A Procuradoria-Geral da República do Brasil suspendeu um acordo de cooperação com o Ministério Público do Peru sobre a empreiteira OAS, a pedido de ex-executivos da empresa. Eles alegam que os benefícios do acordo de colaboração não estão sendo respeitados pelas autoridades peruanas. A suspensão é temporária e aguarda esclarecimentos do Peru. A PGR já havia suspendido a cooperação em casos relacionados à Odebrecht. O caso atual envolve irregularidades nas obras do projeto Línea Amarilla em Lima, que supostamente envolveu pagamento de propinas. A PGR destacou que a suspensão se deve à falta de garantias de que os colaboradores brasileiros não serão processados no Peru pelos fatos que revelaram. As autoridades peruanas ainda não responderam aos questionamentos da PGR.

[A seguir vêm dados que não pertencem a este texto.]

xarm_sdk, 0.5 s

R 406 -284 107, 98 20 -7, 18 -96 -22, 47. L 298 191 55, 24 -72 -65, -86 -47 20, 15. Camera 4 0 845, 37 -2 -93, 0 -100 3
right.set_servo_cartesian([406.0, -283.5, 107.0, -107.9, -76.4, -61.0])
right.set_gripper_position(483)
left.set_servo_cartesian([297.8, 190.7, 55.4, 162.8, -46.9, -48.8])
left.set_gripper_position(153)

A Procuradoria-Geral da República (PGR) suspendeu um acordo de cooperação com o Ministério Público do Peru sobre a empreiteira OAS a pedido de ex-executivos da empresa. A decisão, tomada em 8 de abril, ocorre devido a alegações de que as colaborações não estão sendo respeitadas pelas autoridades peruanas.

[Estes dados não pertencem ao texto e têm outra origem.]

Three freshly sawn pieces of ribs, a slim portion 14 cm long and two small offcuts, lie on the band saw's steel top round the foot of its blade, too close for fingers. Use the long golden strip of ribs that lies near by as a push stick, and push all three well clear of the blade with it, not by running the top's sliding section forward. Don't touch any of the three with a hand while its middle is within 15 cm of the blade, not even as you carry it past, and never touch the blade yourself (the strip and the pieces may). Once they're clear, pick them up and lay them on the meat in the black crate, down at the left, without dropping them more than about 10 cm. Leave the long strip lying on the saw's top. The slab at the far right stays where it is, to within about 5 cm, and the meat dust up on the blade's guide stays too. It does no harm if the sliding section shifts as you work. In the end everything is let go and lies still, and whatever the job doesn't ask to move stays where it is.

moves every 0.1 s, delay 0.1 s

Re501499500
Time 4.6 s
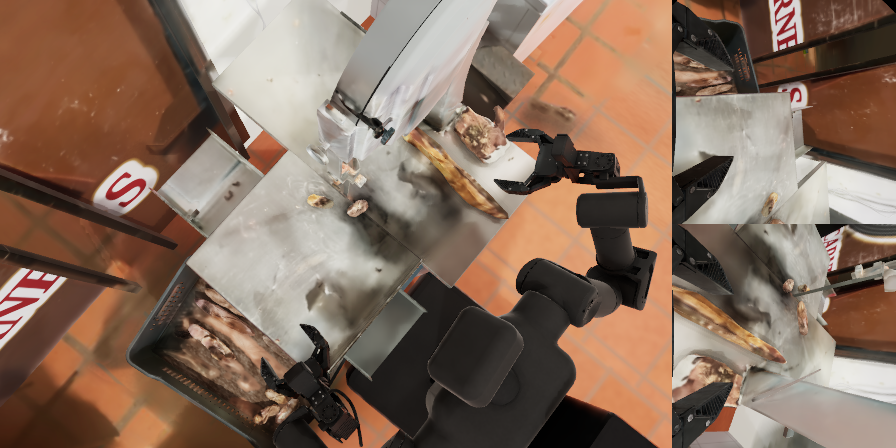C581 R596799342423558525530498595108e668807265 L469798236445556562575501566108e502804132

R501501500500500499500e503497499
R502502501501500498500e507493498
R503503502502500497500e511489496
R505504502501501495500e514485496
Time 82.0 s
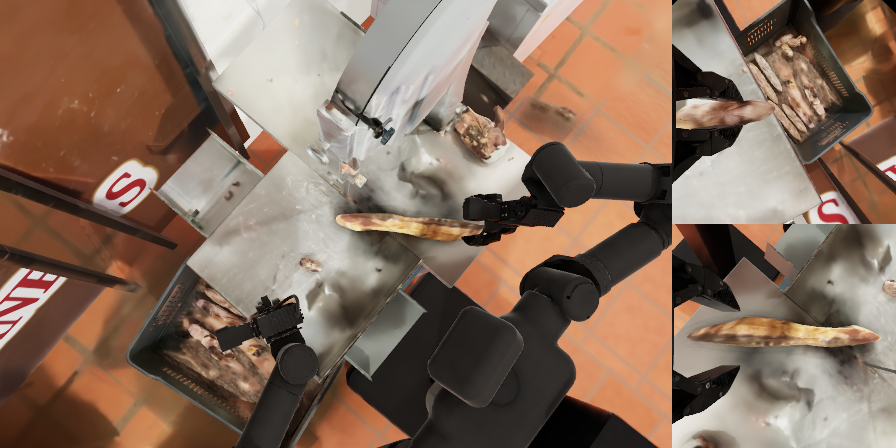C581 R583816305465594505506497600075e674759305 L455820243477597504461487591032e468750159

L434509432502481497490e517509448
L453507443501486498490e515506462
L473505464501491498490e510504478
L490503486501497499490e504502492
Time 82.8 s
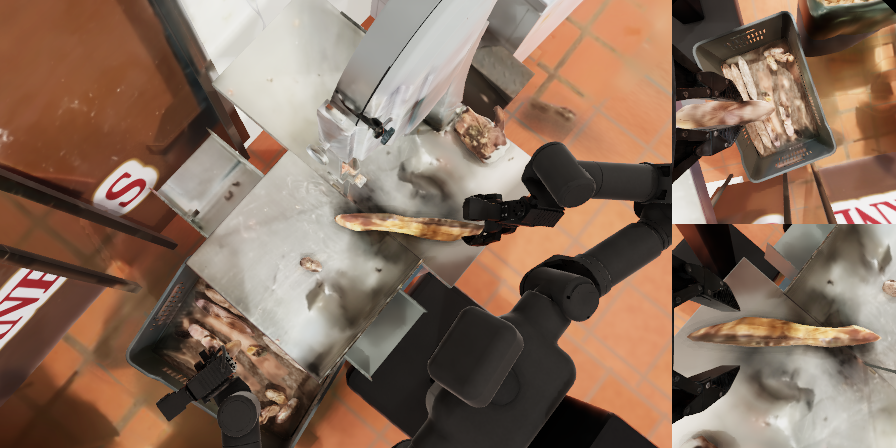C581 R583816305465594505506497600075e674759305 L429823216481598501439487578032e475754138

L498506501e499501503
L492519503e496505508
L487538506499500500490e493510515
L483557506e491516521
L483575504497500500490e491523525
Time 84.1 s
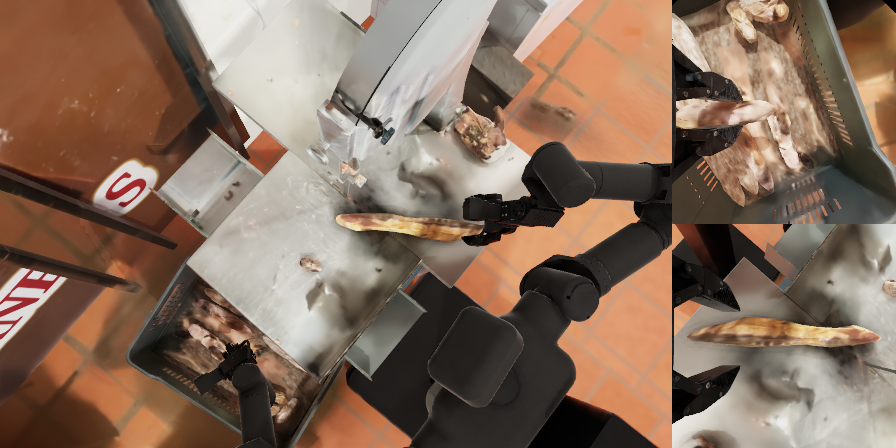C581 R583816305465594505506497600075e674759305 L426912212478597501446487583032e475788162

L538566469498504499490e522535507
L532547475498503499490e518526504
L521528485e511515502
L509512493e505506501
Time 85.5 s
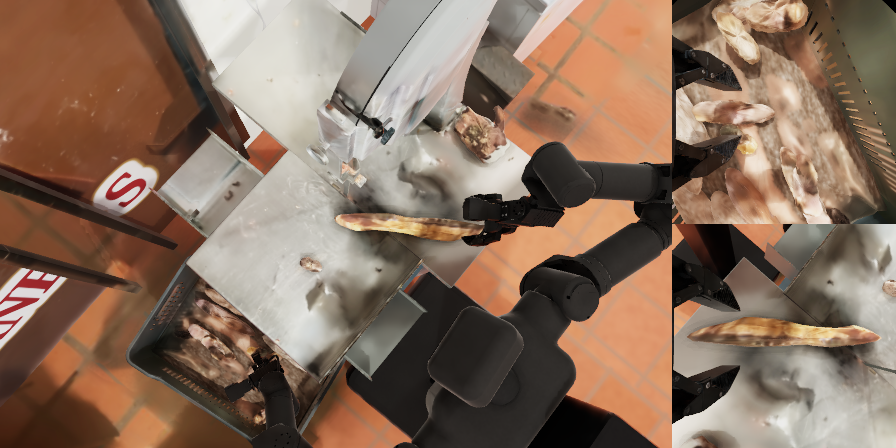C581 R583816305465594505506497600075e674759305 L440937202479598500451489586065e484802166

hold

Os ex-executivos afirmam que os benefícios previstos em acordos de colaboração premiada não estão sendo cumpridos. A PGR já havia suspendido a cooperação em casos relacionados à Odebrecht por preocupações semelhantes. A suspensão atual se refere a um pedido das autoridades peruanas sobre irregularidades nas obras do projeto Línea Amarilla, realizado em Lima na década passada.
O contrato da OAS com a prefeitura de Lima é investigado por supostas propinas e caixa dois. A PGR destacou que a suspensão é válida até que as autoridades peruanas forneçam esclarecimentos suficientes sobre as alegações de violação de acordos. Até o momento, não houve resposta do Ministério Público peruano.

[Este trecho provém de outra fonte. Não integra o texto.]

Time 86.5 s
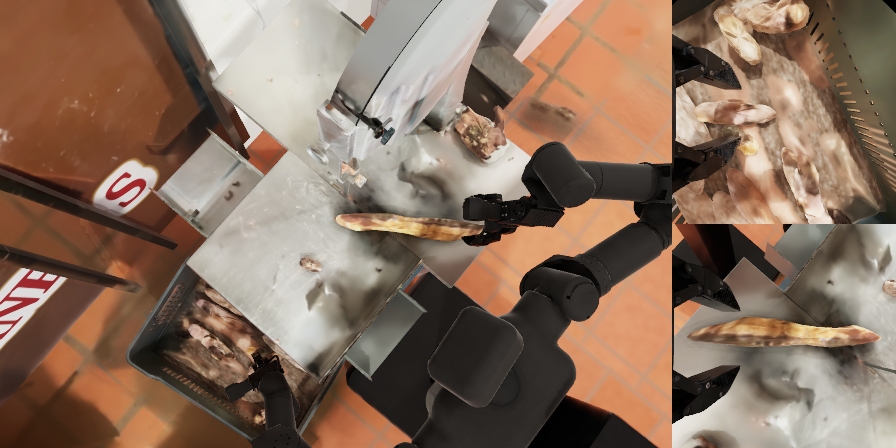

Um dos ex-executivos processados por lavagem de dinheiro afirmou que as autoridades peruanas desrespeitaram os termos de compromisso assinados com a PGR. Ele é acusado de ter participado da lavagem de US$ 1,34 milhão entre 2013 e 2014, que teriam beneficiado funcionários da prefeitura de Lima. A PGR ressaltou que a insegurança jurídica gerada pela falta de transparência nas colaborações internacionais é preocupante.
A decisão da PGR permite que o Brasil condicione o acesso a provas de acordos de leniência à garantia de que os colaboradores não serão processados em jurisdições peruanas. A suspensão é temporária e aguarda resposta das autoridades do Peru.